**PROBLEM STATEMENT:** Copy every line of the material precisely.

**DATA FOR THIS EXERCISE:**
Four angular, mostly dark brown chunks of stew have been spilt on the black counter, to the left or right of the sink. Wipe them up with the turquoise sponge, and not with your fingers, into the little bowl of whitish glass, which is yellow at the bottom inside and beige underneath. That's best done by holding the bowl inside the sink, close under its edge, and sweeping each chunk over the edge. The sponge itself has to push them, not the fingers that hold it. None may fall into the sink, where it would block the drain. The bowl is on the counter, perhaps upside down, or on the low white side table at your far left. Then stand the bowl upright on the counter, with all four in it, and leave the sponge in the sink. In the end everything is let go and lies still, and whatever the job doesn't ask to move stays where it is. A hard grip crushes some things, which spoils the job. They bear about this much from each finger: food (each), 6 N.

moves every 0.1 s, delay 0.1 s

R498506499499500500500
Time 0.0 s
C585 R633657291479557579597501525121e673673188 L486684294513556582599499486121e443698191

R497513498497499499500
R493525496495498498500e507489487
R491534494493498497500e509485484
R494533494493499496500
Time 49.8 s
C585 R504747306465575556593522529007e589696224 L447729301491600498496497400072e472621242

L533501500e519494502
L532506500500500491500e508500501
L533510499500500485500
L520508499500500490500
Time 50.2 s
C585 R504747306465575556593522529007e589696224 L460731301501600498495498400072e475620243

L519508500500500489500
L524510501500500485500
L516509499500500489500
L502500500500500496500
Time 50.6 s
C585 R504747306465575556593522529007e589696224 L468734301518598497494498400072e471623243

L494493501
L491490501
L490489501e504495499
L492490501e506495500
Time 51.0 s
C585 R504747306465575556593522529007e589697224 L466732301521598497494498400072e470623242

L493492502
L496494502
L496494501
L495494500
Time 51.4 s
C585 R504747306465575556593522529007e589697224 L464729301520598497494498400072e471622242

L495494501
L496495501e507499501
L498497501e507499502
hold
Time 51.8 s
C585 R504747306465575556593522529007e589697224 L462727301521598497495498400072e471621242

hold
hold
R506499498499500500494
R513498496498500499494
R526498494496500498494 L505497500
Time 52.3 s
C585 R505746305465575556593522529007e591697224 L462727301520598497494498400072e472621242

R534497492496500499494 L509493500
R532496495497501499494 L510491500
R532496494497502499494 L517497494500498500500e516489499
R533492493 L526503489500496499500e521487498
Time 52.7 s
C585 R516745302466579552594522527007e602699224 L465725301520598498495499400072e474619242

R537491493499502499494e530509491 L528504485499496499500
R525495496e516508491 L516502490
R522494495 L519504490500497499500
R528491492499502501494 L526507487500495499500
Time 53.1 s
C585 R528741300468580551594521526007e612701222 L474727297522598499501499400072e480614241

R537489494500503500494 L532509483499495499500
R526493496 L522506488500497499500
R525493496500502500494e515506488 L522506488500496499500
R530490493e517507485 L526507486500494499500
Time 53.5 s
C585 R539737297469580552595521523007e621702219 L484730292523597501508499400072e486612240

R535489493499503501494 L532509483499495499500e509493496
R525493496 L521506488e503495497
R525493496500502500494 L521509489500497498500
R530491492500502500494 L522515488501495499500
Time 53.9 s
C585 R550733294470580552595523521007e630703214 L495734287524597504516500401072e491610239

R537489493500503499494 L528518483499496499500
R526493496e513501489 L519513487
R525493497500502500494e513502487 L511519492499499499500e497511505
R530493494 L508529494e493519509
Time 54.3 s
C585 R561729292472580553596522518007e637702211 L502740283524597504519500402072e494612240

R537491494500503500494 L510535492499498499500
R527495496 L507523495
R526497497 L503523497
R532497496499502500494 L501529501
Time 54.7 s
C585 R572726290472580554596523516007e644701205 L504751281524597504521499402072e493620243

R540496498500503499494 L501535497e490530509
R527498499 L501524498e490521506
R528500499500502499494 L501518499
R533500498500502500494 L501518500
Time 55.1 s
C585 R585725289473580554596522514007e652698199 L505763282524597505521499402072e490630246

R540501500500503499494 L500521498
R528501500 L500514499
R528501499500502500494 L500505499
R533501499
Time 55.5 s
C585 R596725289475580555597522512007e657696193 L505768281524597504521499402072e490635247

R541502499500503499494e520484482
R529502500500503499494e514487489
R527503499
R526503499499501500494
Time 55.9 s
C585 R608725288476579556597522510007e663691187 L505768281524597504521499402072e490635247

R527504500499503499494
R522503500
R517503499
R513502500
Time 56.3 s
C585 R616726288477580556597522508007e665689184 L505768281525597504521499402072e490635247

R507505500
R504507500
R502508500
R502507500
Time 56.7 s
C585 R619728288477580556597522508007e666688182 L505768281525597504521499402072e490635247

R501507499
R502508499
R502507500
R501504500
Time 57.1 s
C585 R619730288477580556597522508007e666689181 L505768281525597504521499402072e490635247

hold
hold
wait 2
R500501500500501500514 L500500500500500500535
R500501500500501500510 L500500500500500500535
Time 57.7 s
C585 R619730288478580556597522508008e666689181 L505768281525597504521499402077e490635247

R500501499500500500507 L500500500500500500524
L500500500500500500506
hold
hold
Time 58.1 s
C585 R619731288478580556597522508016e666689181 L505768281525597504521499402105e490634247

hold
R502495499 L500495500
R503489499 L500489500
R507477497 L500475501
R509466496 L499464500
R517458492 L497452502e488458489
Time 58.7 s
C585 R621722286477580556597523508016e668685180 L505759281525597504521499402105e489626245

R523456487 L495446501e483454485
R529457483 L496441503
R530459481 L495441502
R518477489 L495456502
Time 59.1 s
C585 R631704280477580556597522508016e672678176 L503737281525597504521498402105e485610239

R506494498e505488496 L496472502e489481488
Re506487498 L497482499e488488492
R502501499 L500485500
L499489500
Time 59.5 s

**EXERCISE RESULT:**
Four angular, mostly dark brown chunks of stew have been spilt on the black counter, to the left or right of the sink. Wipe them up with the turquoise sponge, and not with your fingers, into the little bowl of whitish glass, which is yellow at the bottom inside and beige underneath. That's best done by holding the bowl inside the sink, close under its edge, and sweeping each chunk over the edge. The sponge itself has to push them, not the fingers that hold it. None may fall into the sink, where it would block the drain. The bowl is on the counter, perhaps upside down, or on the low white side table at your far left. Then stand the bowl upright on the counter, with all four in it, and leave the sponge in the sink. In the end everything is let go and lies still, and whatever the job doesn't ask to move stays where it is. A hard grip crushes some things, which spoils the job. They bear about this much from each finger: food (each), 6 N.

moves every 0.1 s, delay 0.1 s

R498506499499500500500
Time 0.0 s
C585 R633657291479557579597501525121e673673188 L486684294513556582599499486121e443698191

R497513498497499499500
R493525496495498498500e507489487
R491534494493498497500e509485484
R494533494493499496500
Time 49.8 s
C585 R504747306465575556593522529007e589696224 L447729301491600498496497400072e472621242

L533501500e519494502
L532506500500500491500e508500501
L533510499500500485500
L520508499500500490500
Time 50.2 s
C585 R504747306465575556593522529007e589696224 L460731301501600498495498400072e475620243

L519508500500500489500
L524510501500500485500
L516509499500500489500
L502500500500500496500
Time 50.6 s
C585 R504747306465575556593522529007e589696224 L468734301518598497494498400072e471623243

L494493501
L491490501
L490489501e504495499
L492490501e506495500
Time 51.0 s
C585 R504747306465575556593522529007e589697224 L466732301521598497494498400072e470623242

L493492502
L496494502
L496494501
L495494500
Time 51.4 s
C585 R504747306465575556593522529007e589697224 L464729301520598497494498400072e471622242

L495494501
L496495501e507499501
L498497501e507499502
hold
Time 51.8 s
C585 R504747306465575556593522529007e589697224 L462727301521598497495498400072e471621242

hold
hold
R506499498499500500494
R513498496498500499494
R526498494496500498494 L505497500
Time 52.3 s
C585 R505746305465575556593522529007e591697224 L462727301520598497494498400072e472621242

R534497492496500499494 L509493500
R532496495497501499494 L510491500
R532496494497502499494 L517497494500498500500e516489499
R533492493 L526503489500496499500e521487498
Time 52.7 s
C585 R516745302466579552594522527007e602699224 L465725301520598498495499400072e474619242

R537491493499502499494e530509491 L528504485499496499500
R525495496e516508491 L516502490
R522494495 L519504490500497499500
R528491492499502501494 L526507487500495499500
Time 53.1 s
C585 R528741300468580551594521526007e612701222 L474727297522598499501499400072e480614241

R537489494500503500494 L532509483499495499500
R526493496 L522506488500497499500
R525493496500502500494e515506488 L522506488500496499500
R530490493e517507485 L526507486500494499500
Time 53.5 s
C585 R539737297469580552595521523007e621702219 L484730292523597501508499400072e486612240

R535489493499503501494 L532509483499495499500e509493496
R525493496 L521506488e503495497
R525493496500502500494 L521509489500497498500
R530491492500502500494 L522515488501495499500
Time 53.9 s
C585 R550733294470580552595523521007e630703214 L495734287524597504516500401072e491610239

R537489493500503499494 L528518483499496499500
R526493496e513501489 L519513487
R525493497500502500494e513502487 L511519492499499499500e497511505
R530493494 L508529494e493519509
Time 54.3 s
C585 R561729292472580553596522518007e637702211 L502740283524597504519500402072e494612240

R537491494500503500494 L510535492499498499500
R527495496 L507523495
R526497497 L503523497
R532497496499502500494 L501529501
Time 54.7 s
C585 R572726290472580554596523516007e644701205 L504751281524597504521499402072e493620243

R540496498500503499494 L501535497e490530509
R527498499 L501524498e490521506
R528500499500502499494 L501518499
R533500498500502500494 L501518500
Time 55.1 s
C585 R585725289473580554596522514007e652698199 L505763282524597505521499402072e490630246

R540501500500503499494 L500521498
R528501500 L500514499
R528501499500502500494 L500505499
R533501499
Time 55.5 s
C585 R596725289475580555597522512007e657696193 L505768281524597504521499402072e490635247

R541502499500503499494e520484482
R529502500500503499494e514487489
R527503499
R526503499499501500494
Time 55.9 s
C585 R608725288476579556597522510007e663691187 L505768281524597504521499402072e490635247

R527504500499503499494
R522503500
R517503499
R513502500
Time 56.3 s
C585 R616726288477580556597522508007e665689184 L505768281525597504521499402072e490635247

R507505500
R504507500
R502508500
R502507500
Time 56.7 s
C585 R619728288477580556597522508007e666688182 L505768281525597504521499402072e490635247

R501507499
R502508499
R502507500
R501504500
Time 57.1 s
C585 R619730288477580556597522508007e666689181 L505768281525597504521499402072e490635247

hold
hold
wait 2
R500501500500501500514 L500500500500500500535
R500501500500501500510 L500500500500500500535
Time 57.7 s
C585 R619730288478580556597522508008e666689181 L505768281525597504521499402077e490635247

R500501499500500500507 L500500500500500500524
L500500500500500500506
hold
hold
Time 58.1 s
C585 R619731288478580556597522508016e666689181 L505768281525597504521499402105e490634247

hold
R502495499 L500495500
R503489499 L500489500
R507477497 L500475501
R509466496 L499464500
R517458492 L497452502e488458489
Time 58.7 s
C585 R621722286477580556597523508016e668685180 L505759281525597504521499402105e489626245

R523456487 L495446501e483454485
R529457483 L496441503
R530459481 L495441502
R518477489 L495456502
Time 59.1 s
C585 R631704280477580556597522508016e672678176 L503737281525597504521498402105e485610239

R506494498e505488496 L496472502e489481488
Re506487498 L497482499e488488492
R502501499 L500485500
L499489500
Time 59.5 s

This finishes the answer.